GM was inclined to give the UAW what it wanted in 1976 because it was selling everything workers could make. Today, GM is staggering under a combined $114 billion in retiree health liabilities shouldered as workers hold the union and companies to the promise of a pension and lifetime health care. GM's share of the U.S. market has tumbled from 46.9 percent in 1976, when those contracts were negotiated, to 23.6 percent today. How is it possible to provide the same benefits when they have half the market share?

In the 70's these workers believed they could do anything since they owned the automobile industry. They indulged in drinking and drug abuse during work breaks, because they were protected by the Union and couldn't be let go easily. They became complacent and this showed as the quality of cars coming out of Detroit was steadily declining. In the mean time Toyota was perfecting its manufacturing technique and streamlining its process to minimize waste and maximize quality. Moreover each worker was trained to do only one task, so error was minimized. Bankruptcy is a terrible option for the UAW as it will nullify the union contracts. Unions have captured a significant portion of the Democratic Party and they rightly sense they can get a better deal from the Democrats in power than from a bankruptcy judge. Some people argue that it's management calling for the bailout, not the union. Well, the individual interests of management and the UAW seemed aligned perfectly. It may be management doing the lobbying, but its union muscle that's opening doors and gaining audiences.

Where has the spirit of capitalism gone in all this? Why did things reach this stage?
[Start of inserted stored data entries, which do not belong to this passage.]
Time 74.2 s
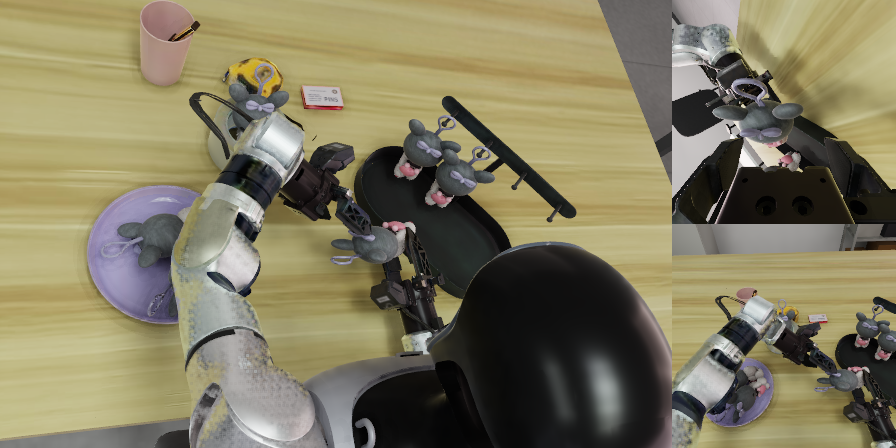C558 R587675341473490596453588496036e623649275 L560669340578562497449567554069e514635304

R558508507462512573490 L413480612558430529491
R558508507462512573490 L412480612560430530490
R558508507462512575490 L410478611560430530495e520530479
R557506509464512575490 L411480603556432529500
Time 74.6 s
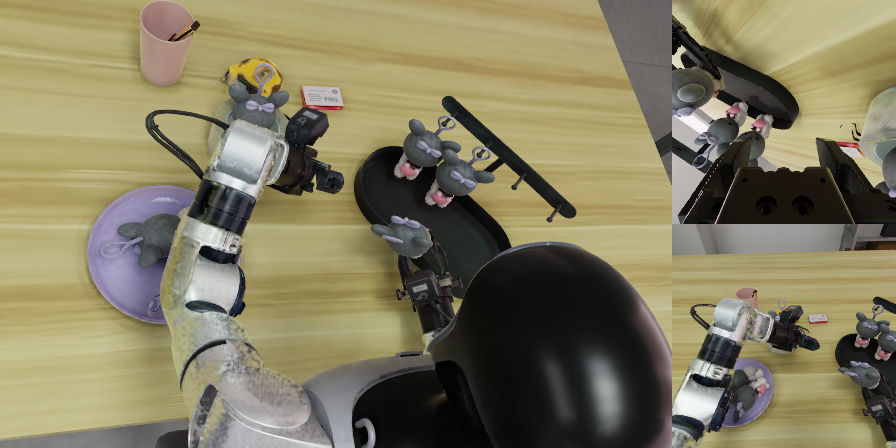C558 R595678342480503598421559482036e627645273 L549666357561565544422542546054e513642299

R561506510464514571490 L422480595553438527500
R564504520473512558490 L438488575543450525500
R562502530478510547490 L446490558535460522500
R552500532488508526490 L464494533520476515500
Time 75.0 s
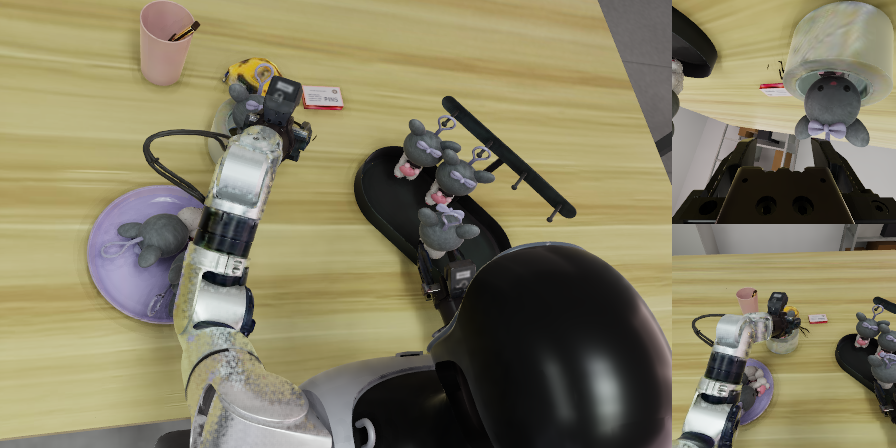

The CEO's of the big three went to Washington with a tin cup saying if they weren't doled out cash, they would bleed to death at their doorstep taking millions of jobs, costing taxpayers over $100 billion, and plunging the economy into a depression with them. Where was the vision? The leadership that gets paid $15 million? Where was the American spirit of innovation? When they first came, they came with no plan, when they came a second time they came with a loose, ineffective plan basically telling congress it was now their problem to save the industry.

If the very platform and ideology that made this country what it is; is now failing? What hope is left? White collar and blue collar workers need to get together and re-structure. This is not the problem of the CEO's or the UAW or Congress; it's a problem of attitude, foresight and vision. Look at Toyota (Toyota's stock price) and Honda (Honda's stock price) – why are they not in the same boat? A 'Car Czar' looking over the big three bailout operations is free market sacrilege. It's time for the Red, White and Blue spirit to prevail, time to regain the capitalist spirit and that's the only way to get out of this mess and return these corporations to their former glory. Or has capitalism really failed, leaving us on the brink of another revolution?